Zolder (dpa) - Erik Zabel flog beruhigt in den wohlverdienten Familien-Urlaub. An der Spitze der Weltrangliste dürfte ihm nach seiner WM-Bronzemedaille von Zolder kaum noch Gefahr drohen.
«Außer, der zweitplatzierte Paolo Bettini beginnt, in den letzten Saisonrennen in Italien noch zu fliegen», meinte Zabel. Die zweite Überwinterung am Platz an der Sonne steht für den beständigsten deutschen Radprofi also bevor. Der Ärger über die entgangene Silbermedaille, die sich der rabiate Australier Robbie McEwen im heißen Sprint gegen Zabel «erboxt» hatte, war beim Telekom-Kapitän noch zu spüren: «Der Titel war nicht drin, aber Silber.»
Alles andere als ruhig wird es demnächst beim neuen Weltmeister Mario Cipollini zugehen. Auch nach dem Rennen auf der Hochgeschwindigkeitsstrecke in Zolder reagierte der 35-jährige WM-Debütant blitzschnell und lieferte einen weiteren Beweis seines PR-Geschicks. Zur Pressekonferenz fuhr der Exzentriker aus der Toskana auf seinem neuen, in den Regenbogenfarben gespritzten Fahrrad vor. Die italienische Presse schwelgte in höchsten Tönen. Die «Gazzetta dello Sport» machte das WM-Rennen zum nationalen Wettkampf: «Cipollini holt den Titel in die Heimat zurück.» «La Stampa» titelte: «Der alte Löwe springt auf den Thron.»

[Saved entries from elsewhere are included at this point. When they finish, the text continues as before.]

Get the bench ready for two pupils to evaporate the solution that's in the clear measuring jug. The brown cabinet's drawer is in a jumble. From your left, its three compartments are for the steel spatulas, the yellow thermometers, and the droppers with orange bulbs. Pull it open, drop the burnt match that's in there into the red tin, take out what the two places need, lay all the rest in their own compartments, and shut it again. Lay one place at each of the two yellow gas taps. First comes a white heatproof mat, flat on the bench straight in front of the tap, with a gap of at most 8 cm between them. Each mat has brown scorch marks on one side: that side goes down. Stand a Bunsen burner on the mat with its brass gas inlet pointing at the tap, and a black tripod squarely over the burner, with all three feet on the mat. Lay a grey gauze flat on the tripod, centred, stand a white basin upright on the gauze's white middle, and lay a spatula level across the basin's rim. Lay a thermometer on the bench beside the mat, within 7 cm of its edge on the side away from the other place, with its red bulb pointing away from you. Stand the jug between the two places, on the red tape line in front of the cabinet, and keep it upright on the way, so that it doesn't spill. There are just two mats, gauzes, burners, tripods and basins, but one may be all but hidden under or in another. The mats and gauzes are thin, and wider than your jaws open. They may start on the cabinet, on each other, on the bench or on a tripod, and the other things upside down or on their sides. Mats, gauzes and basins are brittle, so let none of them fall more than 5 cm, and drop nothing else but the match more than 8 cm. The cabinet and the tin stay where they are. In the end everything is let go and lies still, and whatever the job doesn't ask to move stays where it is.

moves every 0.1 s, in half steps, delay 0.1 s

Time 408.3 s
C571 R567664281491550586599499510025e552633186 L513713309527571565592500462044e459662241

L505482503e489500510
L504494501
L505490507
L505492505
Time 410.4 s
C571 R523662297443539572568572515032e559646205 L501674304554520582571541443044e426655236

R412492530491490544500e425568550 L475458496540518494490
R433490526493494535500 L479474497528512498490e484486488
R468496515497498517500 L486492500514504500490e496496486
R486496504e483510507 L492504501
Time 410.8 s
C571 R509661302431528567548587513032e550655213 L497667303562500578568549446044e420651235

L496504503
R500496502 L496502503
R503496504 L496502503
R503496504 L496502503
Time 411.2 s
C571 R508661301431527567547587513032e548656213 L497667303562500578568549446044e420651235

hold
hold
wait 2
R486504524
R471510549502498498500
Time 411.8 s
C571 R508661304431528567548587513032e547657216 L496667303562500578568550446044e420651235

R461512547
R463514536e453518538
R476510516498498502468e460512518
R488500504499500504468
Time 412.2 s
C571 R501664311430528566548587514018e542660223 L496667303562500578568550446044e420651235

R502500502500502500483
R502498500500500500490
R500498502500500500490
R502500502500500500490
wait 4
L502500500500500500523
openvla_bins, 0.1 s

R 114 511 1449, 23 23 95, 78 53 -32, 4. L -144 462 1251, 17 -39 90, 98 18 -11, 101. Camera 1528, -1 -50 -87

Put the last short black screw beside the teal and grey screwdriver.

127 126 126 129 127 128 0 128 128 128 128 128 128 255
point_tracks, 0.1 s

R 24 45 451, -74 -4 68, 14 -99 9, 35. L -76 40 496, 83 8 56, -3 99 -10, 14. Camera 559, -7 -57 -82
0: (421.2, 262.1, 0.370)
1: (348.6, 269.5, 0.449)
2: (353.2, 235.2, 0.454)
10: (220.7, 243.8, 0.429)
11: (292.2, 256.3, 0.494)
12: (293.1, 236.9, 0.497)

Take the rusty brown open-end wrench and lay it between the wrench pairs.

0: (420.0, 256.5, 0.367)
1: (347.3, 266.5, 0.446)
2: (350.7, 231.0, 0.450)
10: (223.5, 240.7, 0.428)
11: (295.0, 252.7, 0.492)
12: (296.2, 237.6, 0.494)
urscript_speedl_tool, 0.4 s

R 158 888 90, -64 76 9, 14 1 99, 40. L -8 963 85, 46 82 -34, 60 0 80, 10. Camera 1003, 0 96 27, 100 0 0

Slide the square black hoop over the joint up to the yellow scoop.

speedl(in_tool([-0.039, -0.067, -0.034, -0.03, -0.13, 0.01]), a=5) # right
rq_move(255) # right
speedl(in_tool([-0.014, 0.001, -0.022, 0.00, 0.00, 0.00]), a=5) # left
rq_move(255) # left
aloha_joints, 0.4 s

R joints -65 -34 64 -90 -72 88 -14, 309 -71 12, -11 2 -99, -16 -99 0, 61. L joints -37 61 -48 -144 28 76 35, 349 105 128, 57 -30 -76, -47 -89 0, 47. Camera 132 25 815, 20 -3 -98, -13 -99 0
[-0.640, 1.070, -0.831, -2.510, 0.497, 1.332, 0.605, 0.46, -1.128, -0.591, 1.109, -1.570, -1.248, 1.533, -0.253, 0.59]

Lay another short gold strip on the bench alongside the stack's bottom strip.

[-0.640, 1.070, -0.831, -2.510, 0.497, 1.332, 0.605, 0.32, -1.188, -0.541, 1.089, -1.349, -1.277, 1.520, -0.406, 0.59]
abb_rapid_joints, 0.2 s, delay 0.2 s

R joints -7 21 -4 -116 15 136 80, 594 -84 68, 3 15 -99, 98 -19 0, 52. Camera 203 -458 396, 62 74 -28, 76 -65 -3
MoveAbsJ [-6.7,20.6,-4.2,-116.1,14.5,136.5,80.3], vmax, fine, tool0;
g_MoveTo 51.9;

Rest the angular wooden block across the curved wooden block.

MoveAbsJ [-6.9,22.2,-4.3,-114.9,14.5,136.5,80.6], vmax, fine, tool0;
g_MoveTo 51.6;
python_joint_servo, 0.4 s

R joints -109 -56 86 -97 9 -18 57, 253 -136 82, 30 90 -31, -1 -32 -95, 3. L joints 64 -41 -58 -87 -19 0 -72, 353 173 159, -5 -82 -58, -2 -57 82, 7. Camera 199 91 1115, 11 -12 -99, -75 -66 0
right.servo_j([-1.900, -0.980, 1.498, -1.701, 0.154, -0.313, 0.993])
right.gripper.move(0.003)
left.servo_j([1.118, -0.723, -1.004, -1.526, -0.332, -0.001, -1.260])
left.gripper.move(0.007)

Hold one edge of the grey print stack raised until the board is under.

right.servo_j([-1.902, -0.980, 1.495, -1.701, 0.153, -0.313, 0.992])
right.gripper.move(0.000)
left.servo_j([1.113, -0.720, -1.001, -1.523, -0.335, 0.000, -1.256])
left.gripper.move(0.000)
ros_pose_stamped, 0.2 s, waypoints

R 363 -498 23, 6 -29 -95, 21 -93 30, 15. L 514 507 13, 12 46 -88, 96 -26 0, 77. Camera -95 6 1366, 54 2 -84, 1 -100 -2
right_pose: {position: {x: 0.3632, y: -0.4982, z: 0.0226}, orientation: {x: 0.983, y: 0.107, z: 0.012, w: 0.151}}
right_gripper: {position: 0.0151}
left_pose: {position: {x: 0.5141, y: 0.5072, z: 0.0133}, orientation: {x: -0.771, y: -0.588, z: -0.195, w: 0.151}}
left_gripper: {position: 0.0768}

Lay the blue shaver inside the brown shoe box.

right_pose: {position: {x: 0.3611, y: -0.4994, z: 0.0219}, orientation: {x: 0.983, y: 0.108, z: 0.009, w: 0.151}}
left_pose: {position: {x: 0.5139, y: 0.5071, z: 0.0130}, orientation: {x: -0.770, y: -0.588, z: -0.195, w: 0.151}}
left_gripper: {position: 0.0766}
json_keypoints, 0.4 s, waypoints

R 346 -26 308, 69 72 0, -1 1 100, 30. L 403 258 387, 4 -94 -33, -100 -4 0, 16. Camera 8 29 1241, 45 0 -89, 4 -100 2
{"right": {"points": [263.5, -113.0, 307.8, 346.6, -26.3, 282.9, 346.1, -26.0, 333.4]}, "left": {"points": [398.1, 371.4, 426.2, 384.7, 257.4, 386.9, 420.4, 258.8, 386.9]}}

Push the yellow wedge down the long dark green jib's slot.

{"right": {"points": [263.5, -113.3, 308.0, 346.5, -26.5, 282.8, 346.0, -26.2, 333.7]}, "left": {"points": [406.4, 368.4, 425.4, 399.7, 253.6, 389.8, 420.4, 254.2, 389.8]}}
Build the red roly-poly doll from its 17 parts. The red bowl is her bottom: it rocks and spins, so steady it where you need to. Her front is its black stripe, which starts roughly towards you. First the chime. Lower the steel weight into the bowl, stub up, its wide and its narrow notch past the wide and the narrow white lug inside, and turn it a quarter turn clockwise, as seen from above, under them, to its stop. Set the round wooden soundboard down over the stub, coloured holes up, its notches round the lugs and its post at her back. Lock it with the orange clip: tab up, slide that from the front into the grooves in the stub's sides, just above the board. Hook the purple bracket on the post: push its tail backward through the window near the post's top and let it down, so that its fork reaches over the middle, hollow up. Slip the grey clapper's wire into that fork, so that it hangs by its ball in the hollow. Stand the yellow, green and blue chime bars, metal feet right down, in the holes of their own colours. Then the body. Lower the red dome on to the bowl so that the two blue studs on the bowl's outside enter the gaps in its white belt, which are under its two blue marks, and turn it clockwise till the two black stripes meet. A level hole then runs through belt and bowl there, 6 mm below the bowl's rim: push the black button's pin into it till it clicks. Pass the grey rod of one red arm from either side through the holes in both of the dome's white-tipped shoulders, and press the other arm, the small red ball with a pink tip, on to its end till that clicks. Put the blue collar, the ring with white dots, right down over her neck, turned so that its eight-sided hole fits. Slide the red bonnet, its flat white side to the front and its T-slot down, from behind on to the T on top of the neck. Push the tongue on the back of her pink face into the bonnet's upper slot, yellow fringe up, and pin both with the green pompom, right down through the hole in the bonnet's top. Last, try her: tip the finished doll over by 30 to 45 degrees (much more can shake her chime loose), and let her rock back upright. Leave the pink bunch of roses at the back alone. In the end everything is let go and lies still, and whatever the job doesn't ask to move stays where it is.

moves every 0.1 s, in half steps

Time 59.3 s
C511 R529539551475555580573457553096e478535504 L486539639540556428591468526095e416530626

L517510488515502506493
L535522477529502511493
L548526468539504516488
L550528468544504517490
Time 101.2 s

Zu Hause warten jetzt endlose Feiern und Vertragsverhandlungen auf Cipollini. Die Goldmedaille von Zolder wird ihm die Suche nach einem neuen, potenten Sponsor erheblich erleichtern. Vermutlich wird er große Anteile der italienischen WM-Prämie in Höhe von 50 000 Euro für jeden seiner elf Mitstreiter aber ohnehin aus der Portokasse zahlen können. Im Finale konnte er sich in der selten so einigen Squadra Azzurra sogar auf seinen sonstigen Intimfeind Alessandro Petacchi verlassen. Die «Gazzetta» schwärmte: «Großartiges Italien.»
Seinen großen Sprüchen («Ich bin der Superfavorit und nicht zu schlagen») folgten Taten. Damit krönte Cipollini die perfekte WM-Inszenierung, die im März mit seinem ersten Sieg bei Mailand-San Remo begann. Schon vor sieben Monaten sprach er vom Titel in Zolder. Auf dem Weg dahin sammelte der jetzt in seiner 13-jährigen Profi-Karriere 181 Mal erfolgreiche Italiener unter anderen sechs Etappensiege beim Giro und feierte einen Klassiker-Erfolg bei Gent-Wevelgem.
Im Juli erfolgte Cipollinis merkwürdiger Rücktritt, der die Konkurrenz und wahrscheinlich auch die eifrigen einheimischen Doping-Fahnder überraschen sollte. 99 Tage später tat er seinen Sinneswandel kund und startete bei der Spanien-Rundfahrt. Bei der Vuelta gewann Cipollini drei Etappen und war für Zolder gerüstet. Aus Merdingen im Schwarzwald spendete am Sonntag sogar Jan Ullrich Lob: «Mario war nicht zu schlagen. Der Beste hat gewonnen.»